Research Areas
Electrochemistry and Materials Science
Water Electrolysis
The major part of our research is focused on developing novel electrocatalyst materials for efficient water splitting for H2 production as clean fuel. The process involves in-depth analysis to understand key insights revolve around different mechanisms including hydrogen evolution and oxidation, oxygen evolution and reduction etc. Our approach is to rational design of electrocatalysts for controlled activity, selectivity, and stability by combining catalyst synthesis and electrochemical performance testing with physical and chemical characterization. We further explore the performance evaluation of developed electrocatalysts in electrolyzer device for continuous H2 production and practical evaluation.
Seawater Electrolysis
A considerable amount of efforts are invested for much important seawater splitting establishing effective yet sustainable process by electrocatalyst as well as electrolyte engineering for green H2 generation over long run. The study was mostly focused on restricting very challenging chloride corrosion during direct seawater electrolysis. We further investigate electrolyzer performances with our established formulation taking the fundamental science from lab level towards industrial implementation.
Electrochemical Oxidation Reaction
The efficient way of H2 production can also be achieved by coupling of the electrochemical oxidation of small molecules in place of oxygen evolution reaction (OER) at the anode and the hydrogen evolution reaction (HER) at the cathode. Identification of small molecules with much lower oxidation potential, which are often available in waste effluent can reduce the overall cell voltage considerably, making the electrochemical H2 production much viable accompanied by safe degradation and disposal of pollutant molecules. Our studies further explored in electrolyzer device to understand the practicability and possible economic and energy saving ability.
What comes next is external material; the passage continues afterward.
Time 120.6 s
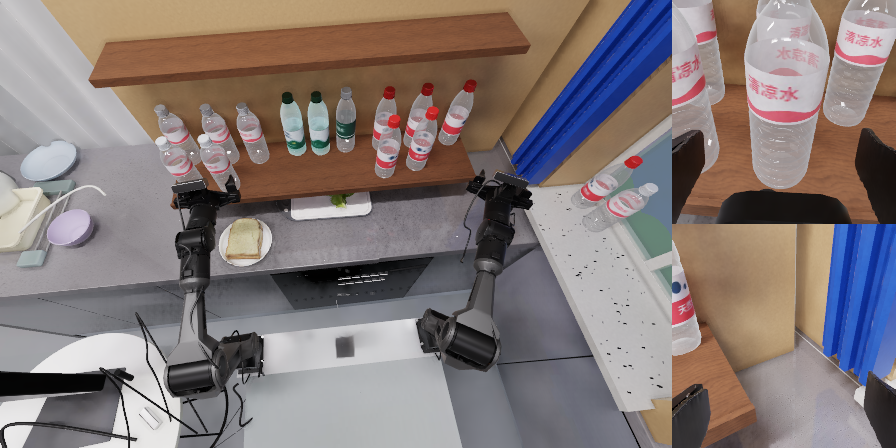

Electrochemical Reduction Reaction
The mitigation strategy towards net zero carbon emission has been taken the front lead considering current worrisome environmental status. The electrochemical CO2 reduction reaction (CO2RR) to convert CO2 into high-value chemicals and fuels, thereby enabling sustainable carbon fixation is a much needed topic. Further, ammonia (NH3), being a potential H2 carrier, is often produced the Haber–Bosch process which consumes substantial energy and contributes to enormous CO2 emission. The electrocatalytic reduction of NOx species (NO3−, NO2−, or NO) to NH3 is considered to be a desirable technique due to its advantages such as flexibility, low power consumption, sustainability, and environmental friendliness. We develop electrocatalysts for such electrochemical reduction reaction to carry out efficiently as well as selectively. The studies on flow cell device for continuous production of such value-added products are also underway.